The Limitations of Traditional ReID
Standard Person Re-Identification focuses on matching images across different cameras that usually share similar viewpoints (e.g., matching a person walking from one hallway camera to another). When you introduce drones, the domain gap widens significantly.
Previous attempts to solve AGPReID generally fall into two categories:
- Attribute-based methods: These try to identify specific attributes (e.g., “red shirt,” “backpack”). However, attributes are often occluded in aerial views.
- View Decoupling: These methods try to mathematically separate “view” features (the camera angle) from “identity” features (the person). While promising, they often struggle with the sheer diversity of viewpoints. A drone at 20 meters looks different than a drone at 60 meters, and a CCTV at 3 meters looks different than one at 10 meters.
Existing decoupling methods often neglect local features. Because drones capture images from steep angles, body parts are often foreshortened or self-occluded. A system that only looks at the “global” picture might miss the subtle, view-invariant details required for a match.
The SeCap Framework
The SeCap method introduces a dynamic approach. Instead of using a static model to process every image, it uses adaptive prompts. In the context of Vision Transformers (ViT), a “prompt” is a learnable vector that gives the model a hint or a context about what to look for.
SeCap is built on an Encoder-Decoder Transformer architecture.
- Encoder: Extracts visual features and decouples the viewpoint.
- Decoder: Refines these features using adaptive prompts to focus on details that remain constant across different views.
Let’s visualize the complete architecture:

As shown in Figure 2(a), the input image is processed, split into view-invariant and view-specific features, and then passed through a decoding stage involving two critical innovations: the Prompt Re-calibration Module (PRM) and the Local Feature Refinement Module (LFRM).
Let’s break down the mathematical flow of the framework:

Here, VDT represents the View Decoupling Transformer (the encoder). The system produces Cls (Class/Identity) tokens and View tokens. By subtracting the View token from the Class token, the model attempts to isolate X_inv (view-invariant features). These invariant features are then used to drive the decoder.
1. The Encoder: View Decoupling Transformer (VDT)
The backbone of SeCap is a Vision Transformer (ViT). However, unlike a standard ViT that just outputs a classification token, this encoder is designed to explicitly separate the “who” from the “where.”
It introduces a View Token. As the image passes through the layers of the transformer, the model is trained to push information about the camera angle into the View Token and information about the person’s identity into the Class Token. This hierarchical decoupling ensures that when we reach the decoder, we have a clean set of features to work with.
2. The Prompt Re-calibration Module (PRM)
This is where the “Self-Calibrating” part of the name comes in. In standard prompt learning, prompts are fixed, learnable vectors. In SeCap, the prompts need to change based on the input image.
The PRM functions as a bridge. It takes a set of initialized prompts and “re-calibrates” them using the view-invariant features extracted by the encoder.

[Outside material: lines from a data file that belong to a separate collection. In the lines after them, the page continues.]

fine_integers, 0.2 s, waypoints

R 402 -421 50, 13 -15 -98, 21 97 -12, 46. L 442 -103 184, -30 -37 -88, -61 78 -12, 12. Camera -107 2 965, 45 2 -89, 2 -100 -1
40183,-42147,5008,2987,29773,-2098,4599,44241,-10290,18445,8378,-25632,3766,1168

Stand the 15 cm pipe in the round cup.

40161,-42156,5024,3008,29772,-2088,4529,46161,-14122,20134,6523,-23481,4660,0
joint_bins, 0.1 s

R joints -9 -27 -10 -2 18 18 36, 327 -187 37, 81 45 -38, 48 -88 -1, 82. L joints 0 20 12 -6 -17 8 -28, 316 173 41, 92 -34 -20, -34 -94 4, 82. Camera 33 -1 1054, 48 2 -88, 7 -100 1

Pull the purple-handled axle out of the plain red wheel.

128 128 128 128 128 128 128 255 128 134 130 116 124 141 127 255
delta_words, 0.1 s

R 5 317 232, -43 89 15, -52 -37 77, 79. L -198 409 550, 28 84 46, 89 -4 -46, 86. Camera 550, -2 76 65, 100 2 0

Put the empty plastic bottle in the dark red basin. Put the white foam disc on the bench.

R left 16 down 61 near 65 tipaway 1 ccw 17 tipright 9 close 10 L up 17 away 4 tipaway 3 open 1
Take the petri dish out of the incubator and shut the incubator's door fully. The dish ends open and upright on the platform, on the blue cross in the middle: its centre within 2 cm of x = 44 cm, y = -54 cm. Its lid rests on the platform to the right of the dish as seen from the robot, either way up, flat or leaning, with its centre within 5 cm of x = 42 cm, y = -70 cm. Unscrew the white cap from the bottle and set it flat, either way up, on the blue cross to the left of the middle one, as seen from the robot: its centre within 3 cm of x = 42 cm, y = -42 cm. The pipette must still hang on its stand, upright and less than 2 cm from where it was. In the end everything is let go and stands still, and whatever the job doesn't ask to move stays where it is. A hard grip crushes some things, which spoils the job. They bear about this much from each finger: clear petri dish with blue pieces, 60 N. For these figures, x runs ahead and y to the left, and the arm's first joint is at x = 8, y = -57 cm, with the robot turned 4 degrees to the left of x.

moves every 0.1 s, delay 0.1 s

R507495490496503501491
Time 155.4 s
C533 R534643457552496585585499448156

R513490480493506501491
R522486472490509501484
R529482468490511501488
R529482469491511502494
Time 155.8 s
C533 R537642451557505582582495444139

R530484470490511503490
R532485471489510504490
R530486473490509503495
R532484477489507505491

As described in the equation above:
- Cross-Attention (CA): The prompts attend to the view-invariant features (
X_inv). This aligns the generic prompts with the specific content of the current image. - Self-Attention (SA): The prompts interact with each other to integrate information.
- Feed-Forward Network (FFN): A final processing step to produce the re-calibrated prompts (
P_re).
This process ensures that the prompts are not just looking for generic human features, but are specifically tuned to look for the identity features present in the current image, regardless of the view.
3. The Local Feature Refinement Module (LFRM)
Once the prompts are calibrated, they are used to dig into the local features of the image. Remember, in aerial views, we might lose global shape, so local details (like the texture of hair or the pattern on a shoe) become critical.
The LFRM uses a Two-Way Attention mechanism. It’s not enough for the prompt to look at the image; the image features must also update based on the prompt.

In this two-step process:
- Prompt-to-Image: The prompts gather information from the local image features (
F_local). - Image-to-Prompt: The image features update themselves based on the refined prompts.
This bi-directional flow allows the model to “refine” the local features, effectively highlighting the parts of the image that are relevant for identification while suppressing the noise caused by the camera angle.

Finally, the system fuses these refined local features with the global output to create a comprehensive representation of the person.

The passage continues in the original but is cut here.